Java String delete tokens contains numbers

2.2k views Asked by At

I have a string like this and I would like to eliminate all the tokens that contain a number:

 String[] s="In the 1980s".split(" ");

Is there a way to remove the tokens that contain numbers - in this case 1980s, but also, for example 784th or s787?

4

There are 4 answers

2
AudioBubble On BEST ANSWER

Use a \w*\d\w* regex matcher for that. It will match all words with at least one digit in them.

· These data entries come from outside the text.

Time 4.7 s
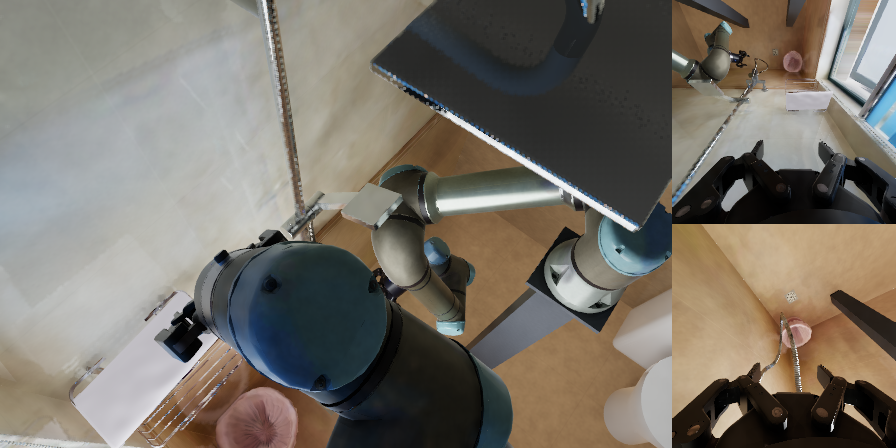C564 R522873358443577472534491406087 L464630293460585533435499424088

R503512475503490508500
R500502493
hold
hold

Although I generally despise regexes, they are particularily well suited for your problem.

String[] s = input.replaceAll("\\w*\\d\\w* *", "").split(" +");

See Java lib docs for Pattern/Matcher (RegEx) for more reference how to work with regexes in general.

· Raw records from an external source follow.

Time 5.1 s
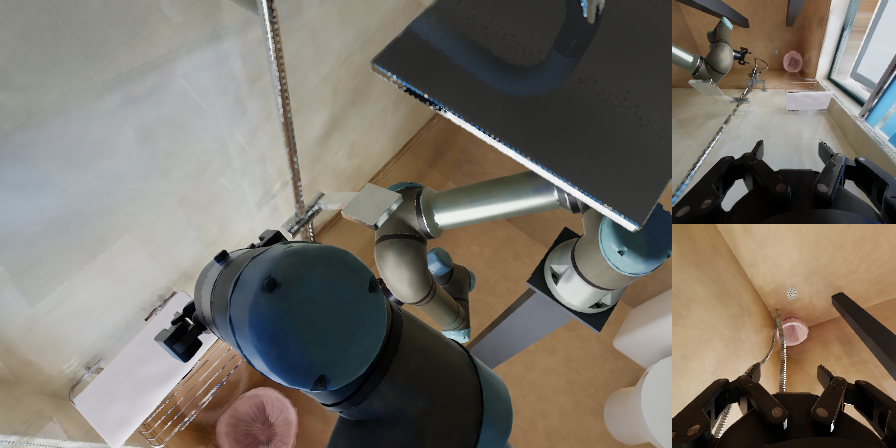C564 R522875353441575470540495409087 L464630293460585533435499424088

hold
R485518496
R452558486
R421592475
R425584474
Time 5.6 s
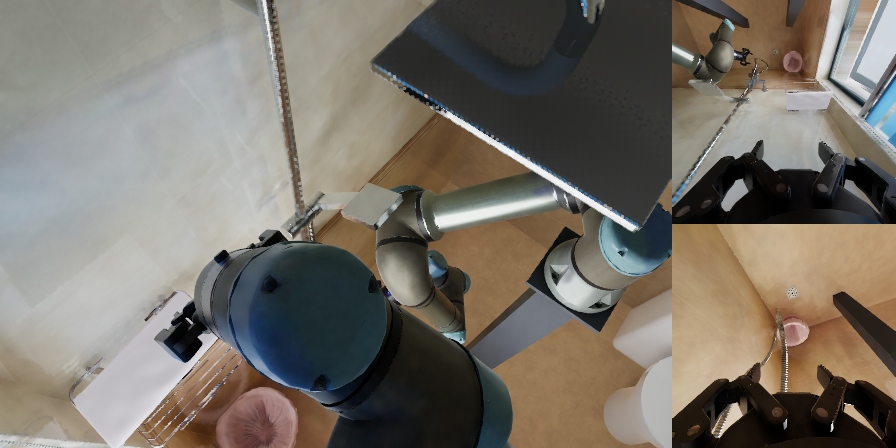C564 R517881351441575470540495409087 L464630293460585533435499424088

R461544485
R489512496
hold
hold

Test code: http://ideone.com/LrHDsT

2
Bohemian On

Remove the unwanted words first, then split:

String[] s = str.replaceAll("\\w*\\d\\w*", "").trim().split(" +");

Some test code:

String str = "666 In the 1980s 784th s787 foo BAR";
String[] s = str.replaceAll("\\w*\\d\\w*", "").trim().split(" +");
System.out.println(Arrays.toString(s));

Output:

[In, the, foo, BAR]
0
Anirudh On

You could Regex as suggested by @vaxquis or alternately after splitting the string based on the delimiter

You could Parse the token strings and check if the token has number among them using NumberUtils.isNumber and remove those tokens.

6
Pshemo On

split doesn't seem to be what you are looking for. Even if you remove words which contain digit like in case of

"1foo f2oo bar whatever baz2"

you will end up with

"  bar whatever " 

and if you split on spaces now you will end up with ["", "bar", "whatever"].

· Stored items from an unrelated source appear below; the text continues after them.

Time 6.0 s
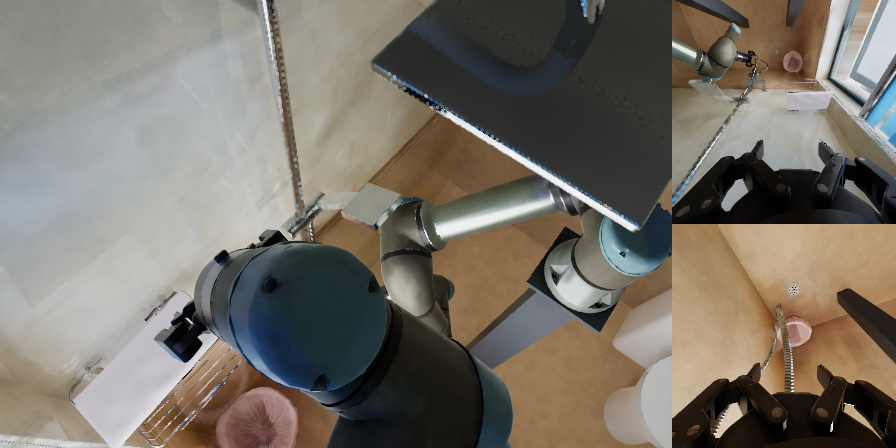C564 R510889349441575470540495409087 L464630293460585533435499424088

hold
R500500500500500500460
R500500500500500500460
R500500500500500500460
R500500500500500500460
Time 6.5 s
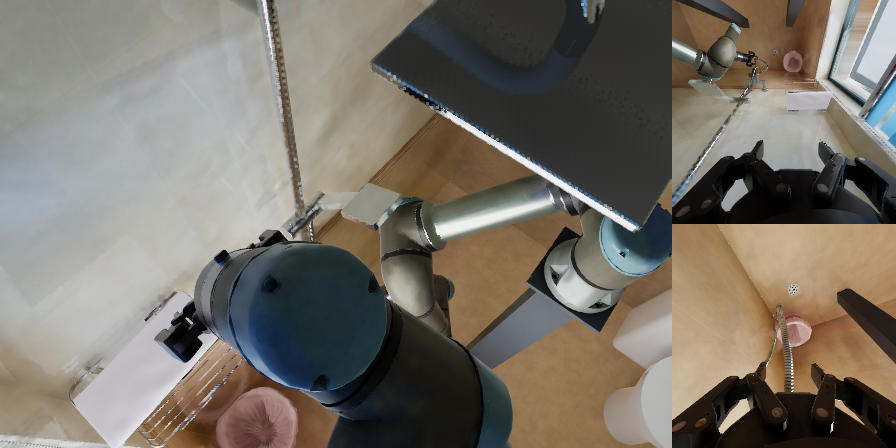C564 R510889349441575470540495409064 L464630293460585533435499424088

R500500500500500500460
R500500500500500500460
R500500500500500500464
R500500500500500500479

To solve this problem you may want also to remove spaces after word you removed so now

"1foo f2oo bar whatever baz2"

would become

"bar whatever "

so it can be split correctly (space at the end is not the problem since split by default removes trailing empty strings in result array).


But instead of doing two iterations (removing words and splitting on string) you can achieve same thing with only one iteration. All you need to do is use opposite approach:instead of focusing on removing wrong elements, lets try to find correct ones.
Correct tokens seem to be words which contains any non-space characters but not digits. You can regex representing such words with this regex \b[\S&&\D]\b where:

  • \b represents word boundaries,
  • \S any non whitespace character
  • \D any non digit character
  • [\S&&\D] intersection of non-whitespaces and non-digits, in other words non whitespaces which are also non-ditigts

Demo:

String input = "1foo f2oo bar whatever baz2";
Pattern p = Pattern.compile("\\b[\\S&&\\D]+\\b");
Matcher m = p.matcher(input);
while(m.find())
    System.out.println(m.group());

Output:

bar
whatever

BTW to avoid potential problems with potential empty element at start of results you can use Scanner which doesn't return empty element if delimiter is found at start of string. So we can simply set delimiter as series of spaces or words which contains digit. So your code can also look like

Scanner sc = new Scanner(input);
sc.useDelimiter("(\\s|\\w*\\d\\w*)+");
while (sc.hasNext())
    System.out.println(sc.next());
sc.close();